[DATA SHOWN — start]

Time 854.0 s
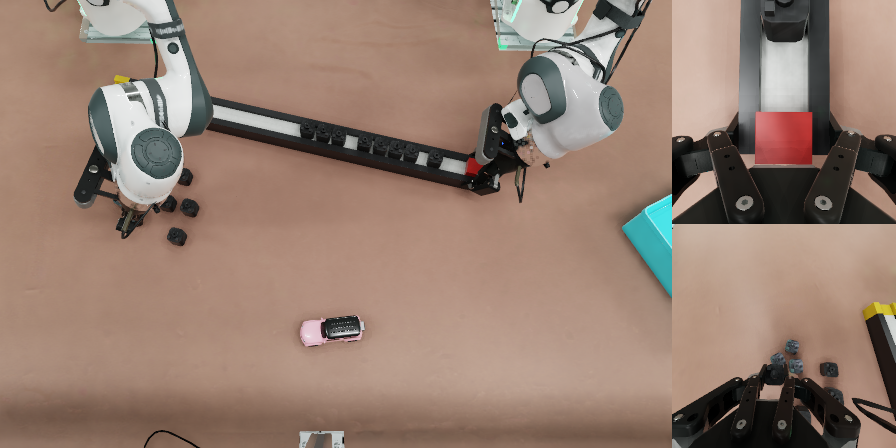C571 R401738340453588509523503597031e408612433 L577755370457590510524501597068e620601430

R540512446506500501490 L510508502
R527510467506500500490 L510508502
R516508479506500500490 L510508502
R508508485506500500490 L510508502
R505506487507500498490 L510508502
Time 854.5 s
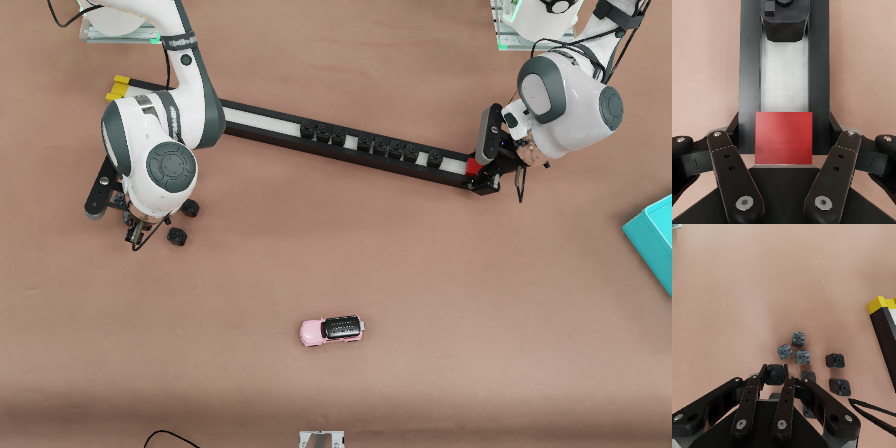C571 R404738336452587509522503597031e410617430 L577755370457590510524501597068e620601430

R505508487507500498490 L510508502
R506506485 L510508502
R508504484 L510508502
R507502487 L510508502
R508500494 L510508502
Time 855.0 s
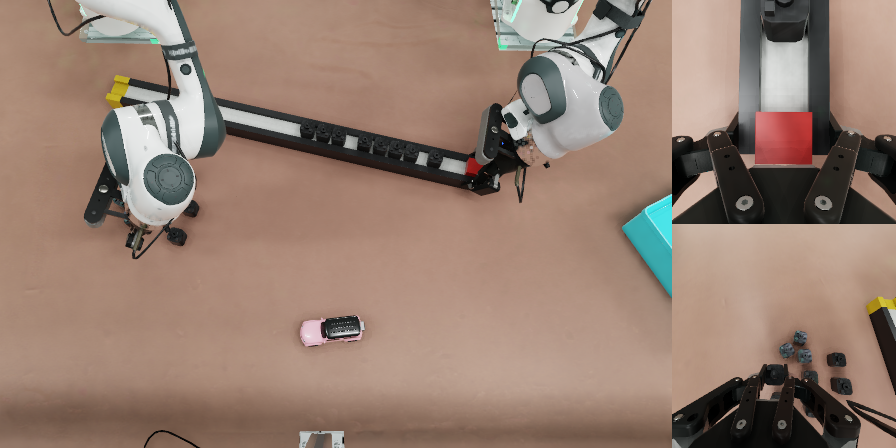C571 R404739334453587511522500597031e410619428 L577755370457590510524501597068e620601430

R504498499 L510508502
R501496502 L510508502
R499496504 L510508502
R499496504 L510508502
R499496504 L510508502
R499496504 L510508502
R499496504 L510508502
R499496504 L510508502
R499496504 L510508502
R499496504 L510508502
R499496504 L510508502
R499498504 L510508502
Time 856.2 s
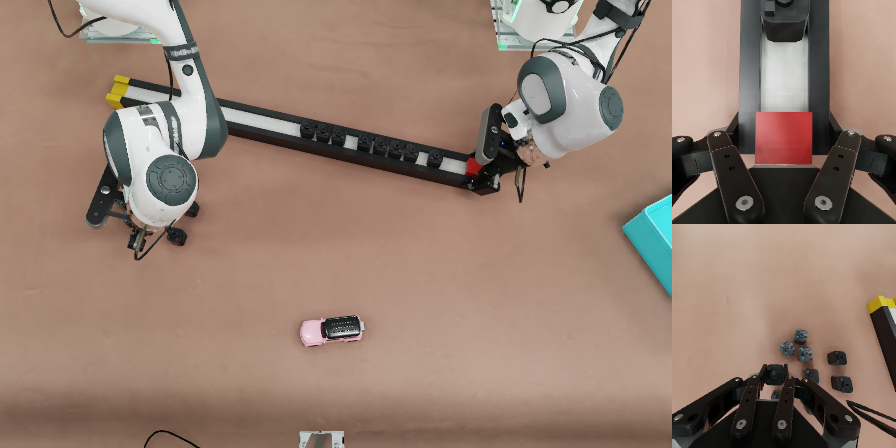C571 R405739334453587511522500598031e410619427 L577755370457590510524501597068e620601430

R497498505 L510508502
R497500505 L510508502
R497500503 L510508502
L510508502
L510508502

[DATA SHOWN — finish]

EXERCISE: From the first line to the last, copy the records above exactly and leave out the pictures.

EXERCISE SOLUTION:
Time 854.0 s
C571 R401738340453588509523503597031e408612433 L577755370457590510524501597068e620601430

R540512446506500501490 L510508502
R527510467506500500490 L510508502
R516508479506500500490 L510508502
R508508485506500500490 L510508502
R505506487507500498490 L510508502
Time 854.5 s
C571 R404738336452587509522503597031e410617430 L577755370457590510524501597068e620601430

R505508487507500498490 L510508502
R506506485 L510508502
R508504484 L510508502
R507502487 L510508502
R508500494 L510508502
Time 855.0 s
C571 R404739334453587511522500597031e410619428 L577755370457590510524501597068e620601430

R504498499 L510508502
R501496502 L510508502
R499496504 L510508502
R499496504 L510508502
R499496504 L510508502
R499496504 L510508502
R499496504 L510508502
R499496504 L510508502
R499496504 L510508502
R499496504 L510508502
R499496504 L510508502
R499498504 L510508502
Time 856.2 s
C571 R405739334453587511522500598031e410619427 L577755370457590510524501597068e620601430

R497498505 L510508502
R497500505 L510508502
R497500503 L510508502
L510508502
L510508502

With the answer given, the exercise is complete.